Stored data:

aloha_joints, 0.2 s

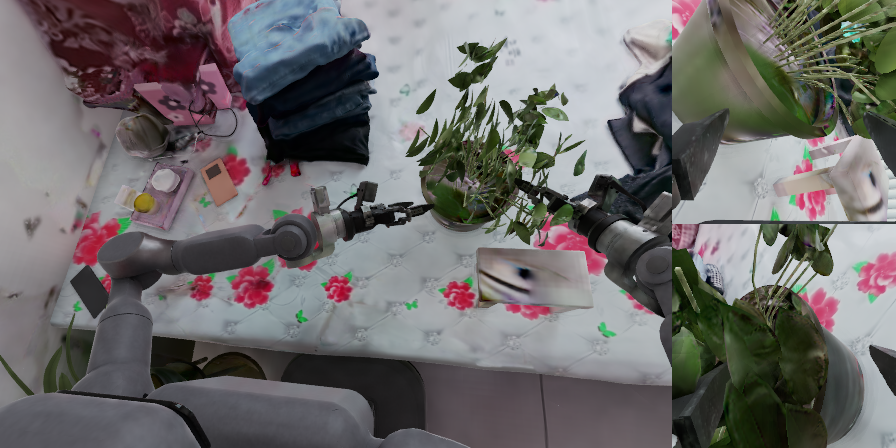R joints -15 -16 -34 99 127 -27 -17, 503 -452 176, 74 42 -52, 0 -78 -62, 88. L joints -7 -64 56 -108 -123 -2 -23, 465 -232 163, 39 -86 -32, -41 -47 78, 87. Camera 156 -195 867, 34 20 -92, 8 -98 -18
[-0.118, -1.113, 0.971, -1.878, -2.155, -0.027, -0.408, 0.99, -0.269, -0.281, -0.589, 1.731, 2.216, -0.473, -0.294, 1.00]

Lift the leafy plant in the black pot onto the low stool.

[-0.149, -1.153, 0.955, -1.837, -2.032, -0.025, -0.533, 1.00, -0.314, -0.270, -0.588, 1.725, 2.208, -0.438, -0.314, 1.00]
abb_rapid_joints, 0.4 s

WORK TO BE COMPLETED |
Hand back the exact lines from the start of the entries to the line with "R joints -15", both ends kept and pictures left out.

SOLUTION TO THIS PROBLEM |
aloha_joints, 0.2 s

R joints -15 -16 -34 99 127 -27 -17, 503 -452 176, 74 42 -52, 0 -78 -62, 88. L joints -7 -64 56 -108 -123 -2 -23, 465 -232 163, 39 -86 -32, -41 -47 78, 87. Camera 156 -195 867, 34 20 -92, 8 -98 -18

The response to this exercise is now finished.